Working on the wire routing now along with the adaptor play we’re making for the throttle connection.Make sure you keep any of the harness going to the Throttle Body away from the ignition wires, the distributor, coil, alterator and their associated wiring. These components are terribly noisy electronically speaking and will transmit all manner of crap to the ECM which will act on it, badly I might add.
A buddy of mine did a super sanitary install on a 68 Roadrunner. He hid all the wiring inside the factory harness. Beautiful job. Unless you took the air filter off, you would never know it had EFI except it would barely run.
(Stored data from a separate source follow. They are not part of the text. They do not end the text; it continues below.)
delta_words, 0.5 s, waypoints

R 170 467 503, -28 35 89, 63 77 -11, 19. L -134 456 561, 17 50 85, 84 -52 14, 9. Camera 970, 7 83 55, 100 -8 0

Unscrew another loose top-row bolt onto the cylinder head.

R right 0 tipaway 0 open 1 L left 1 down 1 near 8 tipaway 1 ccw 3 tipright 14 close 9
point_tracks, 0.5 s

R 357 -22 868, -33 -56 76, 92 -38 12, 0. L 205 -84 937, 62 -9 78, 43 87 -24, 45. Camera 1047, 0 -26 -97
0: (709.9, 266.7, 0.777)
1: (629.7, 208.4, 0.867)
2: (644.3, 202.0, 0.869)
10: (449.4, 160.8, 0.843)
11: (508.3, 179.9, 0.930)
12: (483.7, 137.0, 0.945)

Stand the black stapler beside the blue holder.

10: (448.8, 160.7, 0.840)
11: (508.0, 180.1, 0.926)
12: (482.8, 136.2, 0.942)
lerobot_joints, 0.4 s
It was picking up noise from the alternator cable and the ECM was reading it as a 2500 RPM wide tach signal. He moved all the EFI stuff away from the factory components and it runs like a new Hemi now.
Kevin
Most of the wiring, except for the temp sensor and coil connection, come out of the firewall side (back) of the unit. I intend to loom it around the fire wall to the battery and for the hand held monitor (which I will pull through and put in the glove box). Finally, the O2 sensor wiring will go to the left side of the engine to be installed right after the cross connector. That should keep the most sensitive wiring well away from the distributor and ignition wires.
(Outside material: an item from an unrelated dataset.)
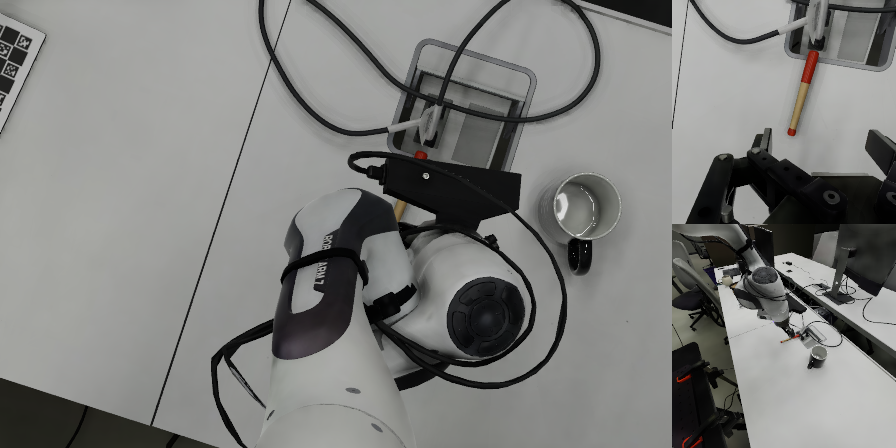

As for ignition, without the lean burn computer, I’m putting in a Mopar electronic ignition kit as the first step in the setup. Eventually, I would like to have the sniper control the ignition timing. But for now, I just want to get it running. The basic set up allows for connection to the coil for rpm/tach signal. The base program in the unit should work well initially. But if you know me… I will soon be messing around with the timing.